Could you clarify this? I'm not sure what you are referring to.

obrok commented 6 years ago

in the case of running aggregators over text values, we will need to use a hashing function to gather the statistics; that hashing function will imply emulation on certain backends, like mongodb. Is that ok?

It seems that if doing a no-uid query triggers emulation, then we might as well perform the query normally. Or am I misunderstanding something?

sebastian commented 6 years ago

It seems that if doing a no-uid query triggers emulation, then we might as well perform the query normally. Or am I misunderstanding something?

I wonder about that too.

in the case of running aggregators over text values, we will need to use a hashing function to gather the statistics; that hashing function will imply emulation on certain backends, like mongodb. Is that ok?

Could you clarify this?
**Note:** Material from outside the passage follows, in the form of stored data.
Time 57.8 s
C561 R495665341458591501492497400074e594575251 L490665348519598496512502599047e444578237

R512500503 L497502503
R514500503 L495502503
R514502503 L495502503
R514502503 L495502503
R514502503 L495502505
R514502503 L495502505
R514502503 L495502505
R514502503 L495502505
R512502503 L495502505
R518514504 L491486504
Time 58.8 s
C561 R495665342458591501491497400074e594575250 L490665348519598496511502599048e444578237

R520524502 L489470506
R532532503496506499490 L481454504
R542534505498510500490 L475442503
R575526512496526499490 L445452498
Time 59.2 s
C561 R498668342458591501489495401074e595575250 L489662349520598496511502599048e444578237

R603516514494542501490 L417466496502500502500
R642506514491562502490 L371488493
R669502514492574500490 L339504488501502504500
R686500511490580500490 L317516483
I'm not sure what you are referring to.

In a very high number (maybe even majority) of cases, the uid-column isn't numerical, but rather a string (or arbitrary) value of some sort. If we want to calculate the min/max uid value, we would, if I understand @cristianberneanu right, have to hash the values first, which makes the min/max values for all intents and purposes useless?

sebastian commented 6 years ago

It seems that if doing a no-uid query triggers emulation, then we might as well perform the query normally. Or am I misunderstanding something?

I wonder about that too.

Well, I guess that is still to be seen... It might be faster to do the emulated no-uid aggregation in the cloak rather than running the full traditional anon.